If your LinkedIn feed is like mine, 80% of the content is gushing about how the latest AI model will revolutionize their business. But for me, this matters almost zero – folks have got it backwards. The thing that will most significantly determine the extent to which a business will benefit from AI is their culture – it’s a change-management issue, not an issue of using this AI model or that.
More accurately, it’s a change-management opportunity. It’s an exciting time in history when people at every level can be empowered by technological changes – and you, as a business leader, can be the one motivating your organization and helping navigate this change process successfully. To do that, I’ve found, means going back to basics.
My own “basics” include a degree in psychology from well before I started building AI products, and I’ve increasingly been drawing on foundational psych concepts to drive better results as customers I work with adopt AI in their business. Here are the principles of change management that can also empower your organization as it undertakes the AI transformation.
Turning uncertainty into understanding
One of the biggest hurdles faced by organizations implementing AI is fear. The fear of needing new skills, of innovating faster than one can keep up, and above all of AI making roles redundant – these are all understandable and worth tremendous empathy. But re-framing how these feelings about AI arise and are conceptualized is crucial to future success.
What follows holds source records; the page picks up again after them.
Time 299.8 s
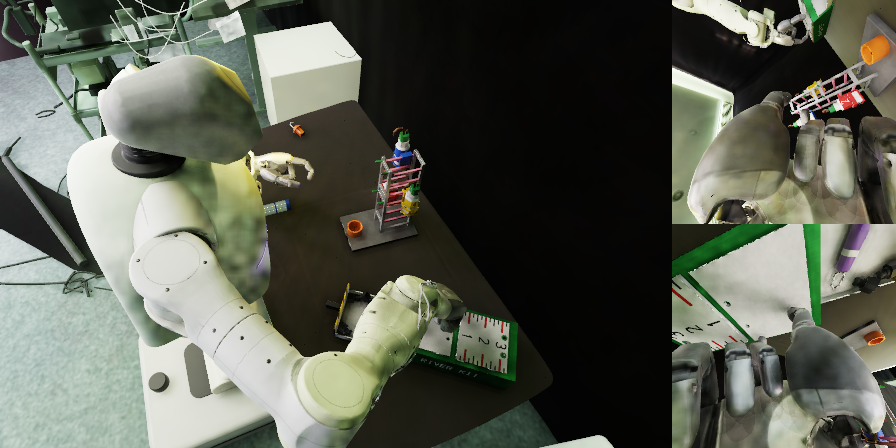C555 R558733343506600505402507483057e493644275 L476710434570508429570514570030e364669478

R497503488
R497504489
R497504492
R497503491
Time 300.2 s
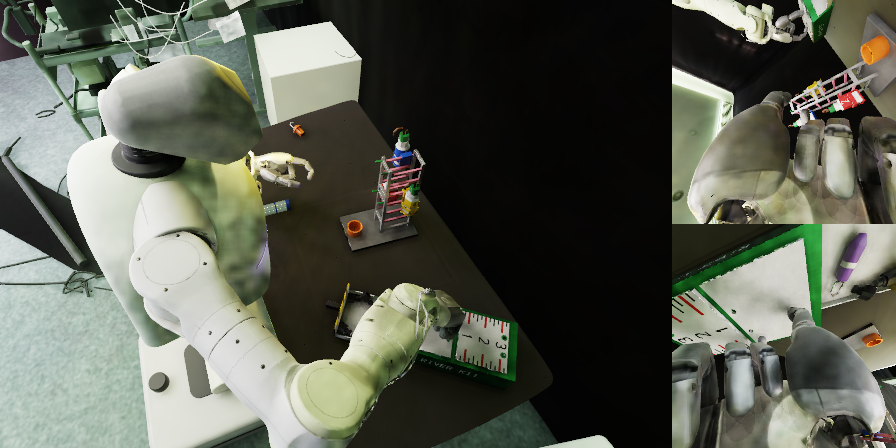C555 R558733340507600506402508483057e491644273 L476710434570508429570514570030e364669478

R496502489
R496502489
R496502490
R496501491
As the school of Positive Psychology has established, human concerns need a human approach: more than simply alleviating negative emotions, it’s most effective to emphasize strengths, well-being, and growth. In other words, shifting your messaging from pathology to compassion, from pessimism to optimism, is the only way to address very real fears and get genuine buy-in to new ways of thinking.
I honestly believe the most effective communications strategy now is to put AI in the context of earlier points in time like the Industrial Revolution or the early internet. It’s unpredictable, but it’s exciting: people are gaining new skills and achieving new things no one on Earth has ever done before. Your genuine passion for doing new things and making real society-wide progress will be the basis of a company culture that embraces experimentation without fear and with enthusiasm – setting the tone for all the following AI transformation efforts your team undertakes.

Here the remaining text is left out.